Now my therapist says that she and Dr P are going to set a time limit on me. If I don’t gain weight or go into a “program” within a certain amount of time, they will stop seeing me.
I have no intentions of gaining weight or going into any program, ever.
This means my time with them is limited. Maybe a few months more. And then I won’t have a treatment team anymore.
I didn’t realize there was a size requirement for treatment.
This sucks. How is this helpful for me? How does taking away treatment help me? I don’t see the point.
I have been with Dr P since 2001. Eight years. I have been with my therapist since last October or so. I may have my disagreements with them, but I’m fond of both of them.
I told my therapist that I have no intentions of gaining weight or going to a reverse fat farm (I didn’t put it that way) and that it will be very sad to say goodbye to her.

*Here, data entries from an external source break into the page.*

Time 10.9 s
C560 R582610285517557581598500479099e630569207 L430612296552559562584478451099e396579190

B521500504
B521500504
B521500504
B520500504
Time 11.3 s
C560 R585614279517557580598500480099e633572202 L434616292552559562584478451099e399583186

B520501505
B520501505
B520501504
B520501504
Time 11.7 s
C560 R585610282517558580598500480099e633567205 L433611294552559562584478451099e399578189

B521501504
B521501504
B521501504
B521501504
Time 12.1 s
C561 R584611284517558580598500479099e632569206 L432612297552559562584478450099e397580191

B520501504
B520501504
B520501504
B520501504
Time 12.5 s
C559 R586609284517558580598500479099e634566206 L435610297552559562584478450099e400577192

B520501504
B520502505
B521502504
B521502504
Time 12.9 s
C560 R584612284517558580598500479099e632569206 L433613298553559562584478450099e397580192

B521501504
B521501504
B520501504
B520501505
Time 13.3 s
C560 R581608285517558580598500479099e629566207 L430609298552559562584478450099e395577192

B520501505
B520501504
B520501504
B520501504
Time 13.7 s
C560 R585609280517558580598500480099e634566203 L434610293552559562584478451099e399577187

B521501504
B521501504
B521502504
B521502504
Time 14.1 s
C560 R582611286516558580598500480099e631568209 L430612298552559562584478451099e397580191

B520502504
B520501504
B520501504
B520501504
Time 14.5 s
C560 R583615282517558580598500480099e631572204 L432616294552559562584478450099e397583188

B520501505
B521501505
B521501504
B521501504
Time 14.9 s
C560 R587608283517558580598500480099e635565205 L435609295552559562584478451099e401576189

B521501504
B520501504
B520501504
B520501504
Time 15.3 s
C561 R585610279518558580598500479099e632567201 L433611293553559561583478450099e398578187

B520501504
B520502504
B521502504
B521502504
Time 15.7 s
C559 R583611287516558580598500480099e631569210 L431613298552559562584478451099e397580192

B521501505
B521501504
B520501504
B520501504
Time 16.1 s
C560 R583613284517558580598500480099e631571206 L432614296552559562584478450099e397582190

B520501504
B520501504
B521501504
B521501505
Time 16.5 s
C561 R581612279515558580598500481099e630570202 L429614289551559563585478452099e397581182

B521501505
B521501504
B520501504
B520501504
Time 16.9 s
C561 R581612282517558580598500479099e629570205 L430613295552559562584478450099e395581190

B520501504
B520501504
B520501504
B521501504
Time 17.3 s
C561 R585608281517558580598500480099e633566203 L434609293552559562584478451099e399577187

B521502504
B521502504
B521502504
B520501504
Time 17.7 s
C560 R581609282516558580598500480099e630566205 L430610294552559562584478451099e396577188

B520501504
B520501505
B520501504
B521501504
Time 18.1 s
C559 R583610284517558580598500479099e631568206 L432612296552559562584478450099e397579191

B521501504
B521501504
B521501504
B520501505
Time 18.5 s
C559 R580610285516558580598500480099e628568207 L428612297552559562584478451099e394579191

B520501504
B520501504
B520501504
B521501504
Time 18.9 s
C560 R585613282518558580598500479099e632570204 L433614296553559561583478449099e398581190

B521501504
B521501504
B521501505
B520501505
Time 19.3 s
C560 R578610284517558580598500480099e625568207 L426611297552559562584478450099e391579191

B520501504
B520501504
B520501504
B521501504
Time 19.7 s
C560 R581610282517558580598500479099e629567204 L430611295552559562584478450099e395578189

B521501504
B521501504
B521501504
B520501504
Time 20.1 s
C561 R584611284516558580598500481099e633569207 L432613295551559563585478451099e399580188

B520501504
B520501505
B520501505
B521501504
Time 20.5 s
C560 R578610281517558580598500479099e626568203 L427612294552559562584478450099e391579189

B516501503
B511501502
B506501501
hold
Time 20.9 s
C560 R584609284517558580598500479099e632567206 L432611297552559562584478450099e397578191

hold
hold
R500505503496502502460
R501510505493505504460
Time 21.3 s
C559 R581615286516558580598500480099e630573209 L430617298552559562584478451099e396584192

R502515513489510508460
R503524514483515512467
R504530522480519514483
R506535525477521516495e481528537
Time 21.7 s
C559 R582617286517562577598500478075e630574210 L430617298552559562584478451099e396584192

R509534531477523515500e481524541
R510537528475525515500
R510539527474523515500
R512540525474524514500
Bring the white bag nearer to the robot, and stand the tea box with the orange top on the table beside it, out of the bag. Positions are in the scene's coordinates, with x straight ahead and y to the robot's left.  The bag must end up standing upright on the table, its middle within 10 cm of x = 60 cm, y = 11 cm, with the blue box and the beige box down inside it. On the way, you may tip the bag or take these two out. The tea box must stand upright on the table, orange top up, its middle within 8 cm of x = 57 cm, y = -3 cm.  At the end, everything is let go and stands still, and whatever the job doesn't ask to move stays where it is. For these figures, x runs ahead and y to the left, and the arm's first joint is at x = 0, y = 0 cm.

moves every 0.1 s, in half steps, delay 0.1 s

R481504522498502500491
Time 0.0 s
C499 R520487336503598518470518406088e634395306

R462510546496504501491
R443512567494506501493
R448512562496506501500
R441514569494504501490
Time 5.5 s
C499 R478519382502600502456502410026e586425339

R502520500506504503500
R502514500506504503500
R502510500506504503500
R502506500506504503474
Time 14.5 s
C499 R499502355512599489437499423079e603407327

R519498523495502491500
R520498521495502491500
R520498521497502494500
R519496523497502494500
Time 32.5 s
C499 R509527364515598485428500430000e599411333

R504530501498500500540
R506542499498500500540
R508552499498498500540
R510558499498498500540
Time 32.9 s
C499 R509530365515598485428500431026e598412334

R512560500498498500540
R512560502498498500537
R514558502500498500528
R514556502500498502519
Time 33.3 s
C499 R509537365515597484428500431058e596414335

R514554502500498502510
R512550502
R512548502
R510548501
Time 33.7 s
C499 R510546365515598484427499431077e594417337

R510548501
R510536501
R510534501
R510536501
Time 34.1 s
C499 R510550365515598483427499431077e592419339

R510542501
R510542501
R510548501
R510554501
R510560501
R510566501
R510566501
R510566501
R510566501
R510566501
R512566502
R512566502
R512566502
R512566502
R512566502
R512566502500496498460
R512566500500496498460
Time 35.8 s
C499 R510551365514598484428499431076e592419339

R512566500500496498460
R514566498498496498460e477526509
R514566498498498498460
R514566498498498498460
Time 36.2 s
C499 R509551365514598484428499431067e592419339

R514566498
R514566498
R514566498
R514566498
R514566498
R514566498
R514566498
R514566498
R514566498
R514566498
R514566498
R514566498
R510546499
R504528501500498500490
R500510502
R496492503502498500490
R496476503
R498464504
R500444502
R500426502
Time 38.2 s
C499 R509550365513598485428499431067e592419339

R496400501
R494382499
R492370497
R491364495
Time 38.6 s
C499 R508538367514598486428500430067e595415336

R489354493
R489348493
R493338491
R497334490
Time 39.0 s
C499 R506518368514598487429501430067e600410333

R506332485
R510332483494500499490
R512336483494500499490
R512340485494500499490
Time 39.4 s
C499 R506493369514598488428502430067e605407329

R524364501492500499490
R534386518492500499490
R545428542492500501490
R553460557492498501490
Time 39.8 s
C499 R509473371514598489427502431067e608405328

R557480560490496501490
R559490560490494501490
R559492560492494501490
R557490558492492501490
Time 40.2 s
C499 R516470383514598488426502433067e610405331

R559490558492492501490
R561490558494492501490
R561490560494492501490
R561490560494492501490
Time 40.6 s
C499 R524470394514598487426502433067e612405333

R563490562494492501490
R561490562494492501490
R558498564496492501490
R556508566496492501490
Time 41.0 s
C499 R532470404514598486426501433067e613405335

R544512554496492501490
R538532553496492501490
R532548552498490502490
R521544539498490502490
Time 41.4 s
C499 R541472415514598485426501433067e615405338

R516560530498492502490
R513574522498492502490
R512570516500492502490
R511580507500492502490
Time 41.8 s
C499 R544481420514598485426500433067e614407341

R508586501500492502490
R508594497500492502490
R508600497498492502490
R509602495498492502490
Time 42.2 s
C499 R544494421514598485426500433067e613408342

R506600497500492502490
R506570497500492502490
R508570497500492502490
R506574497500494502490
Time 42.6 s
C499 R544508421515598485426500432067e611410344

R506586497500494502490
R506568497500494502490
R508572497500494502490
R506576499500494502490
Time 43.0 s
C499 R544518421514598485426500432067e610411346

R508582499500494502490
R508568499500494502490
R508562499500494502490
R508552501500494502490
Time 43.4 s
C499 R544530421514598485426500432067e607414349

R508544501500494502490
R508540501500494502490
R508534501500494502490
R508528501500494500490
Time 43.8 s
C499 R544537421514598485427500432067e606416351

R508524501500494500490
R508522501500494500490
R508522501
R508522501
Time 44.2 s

What a waste. What a waste of a relationship. I got along with them just fine and now they want to end it. It is their idea to end it, not mine.
I have support from my friends, which is a good thing, but over the past year I have grown to also trust my therapist. I thought that she would always be there for me. I guess I was wrong. I guess I shouldn’t have trusted her. I guess I shouldn’t have let myself depend on her. I don’t think I can trust another mental health professional after this. This is the worst betrayal.
I guess the very idea that she would drop me, even though she hasn’t dropped me yet, is a disappointment to me. It is like she is testing me. It is like they are trying to make me worse by denying me treatment so that I will go into a hospital.
I have been stable for a long time. I have been happy for a long time. Nothing has gone wrong with me in the psychiatric sense for a long, long time. And by denying me treatment, they are going to upset that balance. Why are they trying to hurt me?
This is a lovely Christmas present.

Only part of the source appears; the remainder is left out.